Some genes that we highlighted as downregulated in tumor cells, substantially as compared to healthy cells include MYBL2 , EN1, FDCSP and CXCL10. FDCSP supports immune cell interactions, particularly with T follicular helper cells (TFHs) and chemokine pathways critical for immune cell recruitment. In cancer, FDCSP downregulation can disrupt these interactions, leading to impaired immune surveillance and reduced infiltration of cytotoxic T cells into the tumor microenvironment; however, a direct link to its upregulation in TNBC has not been reported elsewhere. MYBL2 and EN1 are known to be a central regulator in progression of cancers such as bladder cancer, prostate cancer etc. the downregulation of such a downregulator is striking and can indicate towards a more complicated gene regulation in case of TNBC cells .We also found a bunch of HIST1 family genes downregulation, which can be correlated with the role of genomic stability and histone post-translational modifications involved in tumor suppression. CXCL10, also known as interferon-inducible protein 10 (IP-10), plays several important roles in immune regulation. CXCL10 is a chemokine that attracts various immune cells, particularly T cells, natural killer (NK) cells, and monocytes/macrophages, to sites of inflammation or tissue injury. It has been well studied previously that production of CXCL10 is inversely correlated with tumor progression which results in a marked reduction in tumor-associated angiogenesis. Other studies highlight the role of CXCL10 in inhibiting the growth of cervical carcinoma through an increase in the apoptotic rate which reasonably explains its downregulation in tumor cells as observed in our work.

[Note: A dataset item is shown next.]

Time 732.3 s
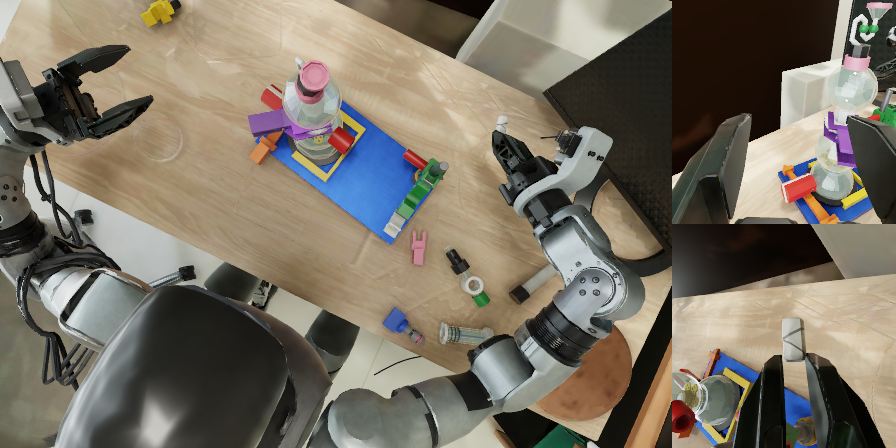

Apart from directly looking at the identity of the DEGs, we also found a significant enrichment of GO terms related to cell motility, cell migration, and its regulation among the upregulated genes in tumor samples compared to the normal samples. This enrichment suggests an active involvement of these genes in promoting tumor progression and metastasis. By elucidating the specific biological processes affected by dysregulated gene expression, these findings can contribute to a better understanding of the molecular mechanisms driving TNBC development and open up new potential drug targets.